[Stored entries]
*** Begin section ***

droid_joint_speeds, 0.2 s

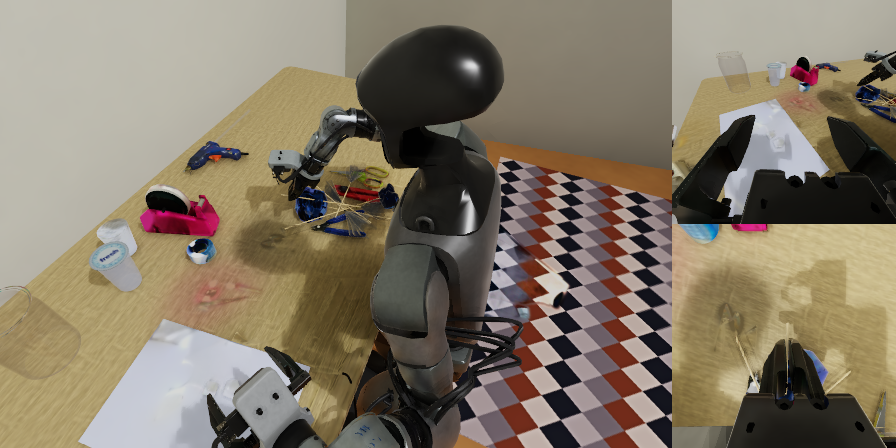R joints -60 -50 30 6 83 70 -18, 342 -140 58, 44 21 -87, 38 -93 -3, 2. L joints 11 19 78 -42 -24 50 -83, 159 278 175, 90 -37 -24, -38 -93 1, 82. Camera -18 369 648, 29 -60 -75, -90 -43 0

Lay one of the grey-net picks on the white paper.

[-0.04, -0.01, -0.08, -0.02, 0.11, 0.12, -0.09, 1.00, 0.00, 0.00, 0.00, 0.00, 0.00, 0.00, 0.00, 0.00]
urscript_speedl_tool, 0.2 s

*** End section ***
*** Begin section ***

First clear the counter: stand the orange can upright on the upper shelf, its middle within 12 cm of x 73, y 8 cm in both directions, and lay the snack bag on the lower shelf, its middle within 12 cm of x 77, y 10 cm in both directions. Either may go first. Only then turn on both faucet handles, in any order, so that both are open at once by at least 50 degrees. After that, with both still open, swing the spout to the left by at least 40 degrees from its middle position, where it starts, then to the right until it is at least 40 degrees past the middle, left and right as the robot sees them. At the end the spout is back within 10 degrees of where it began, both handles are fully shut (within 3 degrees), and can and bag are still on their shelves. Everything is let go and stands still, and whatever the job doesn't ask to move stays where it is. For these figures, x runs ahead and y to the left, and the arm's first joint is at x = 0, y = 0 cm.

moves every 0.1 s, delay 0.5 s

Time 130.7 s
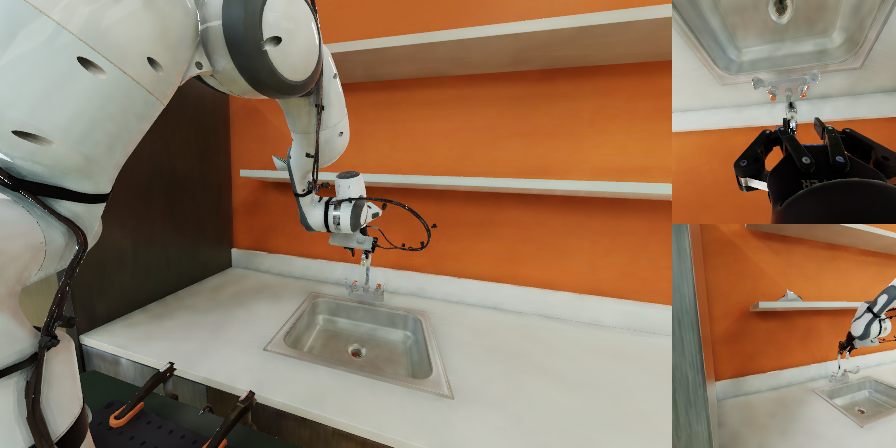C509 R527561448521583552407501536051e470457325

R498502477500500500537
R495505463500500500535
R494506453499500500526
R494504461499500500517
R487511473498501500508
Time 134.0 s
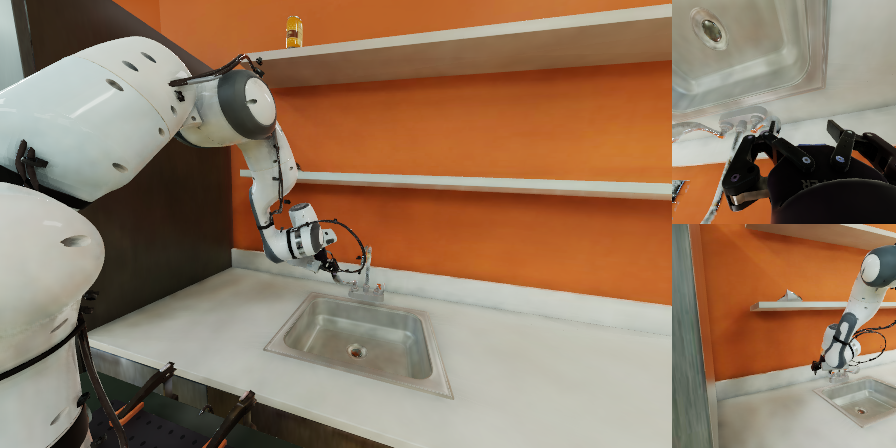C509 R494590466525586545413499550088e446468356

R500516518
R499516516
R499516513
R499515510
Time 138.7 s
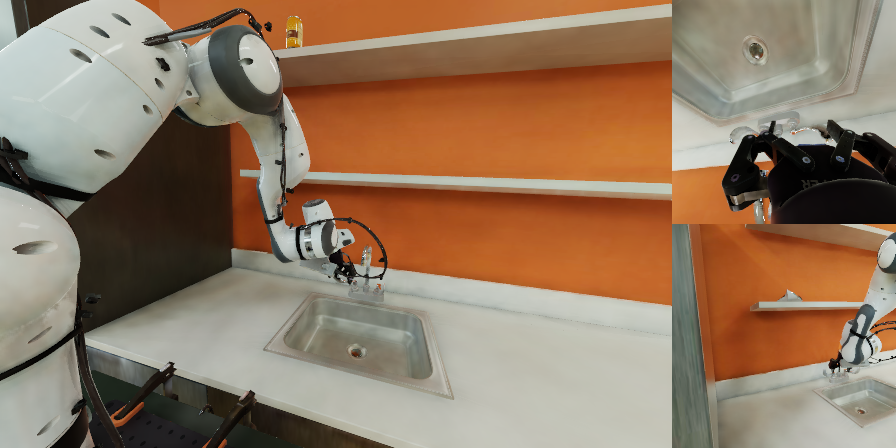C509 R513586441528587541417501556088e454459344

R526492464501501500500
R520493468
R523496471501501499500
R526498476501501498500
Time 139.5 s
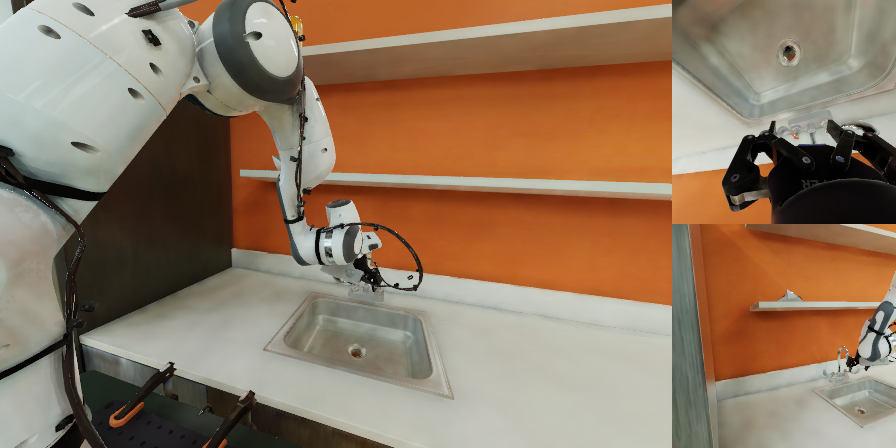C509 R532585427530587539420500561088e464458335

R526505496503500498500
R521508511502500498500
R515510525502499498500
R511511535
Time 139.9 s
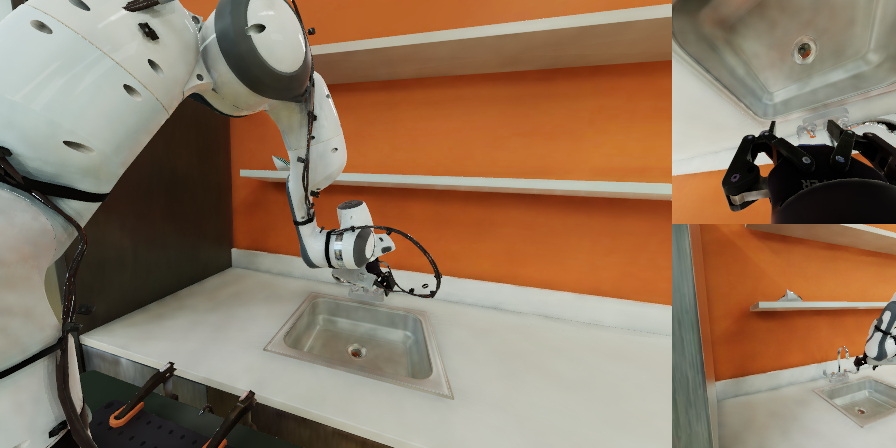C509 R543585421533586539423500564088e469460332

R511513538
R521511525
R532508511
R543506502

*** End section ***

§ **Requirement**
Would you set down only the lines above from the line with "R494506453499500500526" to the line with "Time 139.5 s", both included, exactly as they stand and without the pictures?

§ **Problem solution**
R494506453499500500526
R494504461499500500517
R487511473498501500508
Time 134.0 s
C509 R494590466525586545413499550088e446468356

R500516518
R499516516
R499516513
R499515510
Time 138.7 s
C509 R513586441528587541417501556088e454459344

R526492464501501500500
R520493468
R523496471501501499500
R526498476501501498500
Time 139.5 s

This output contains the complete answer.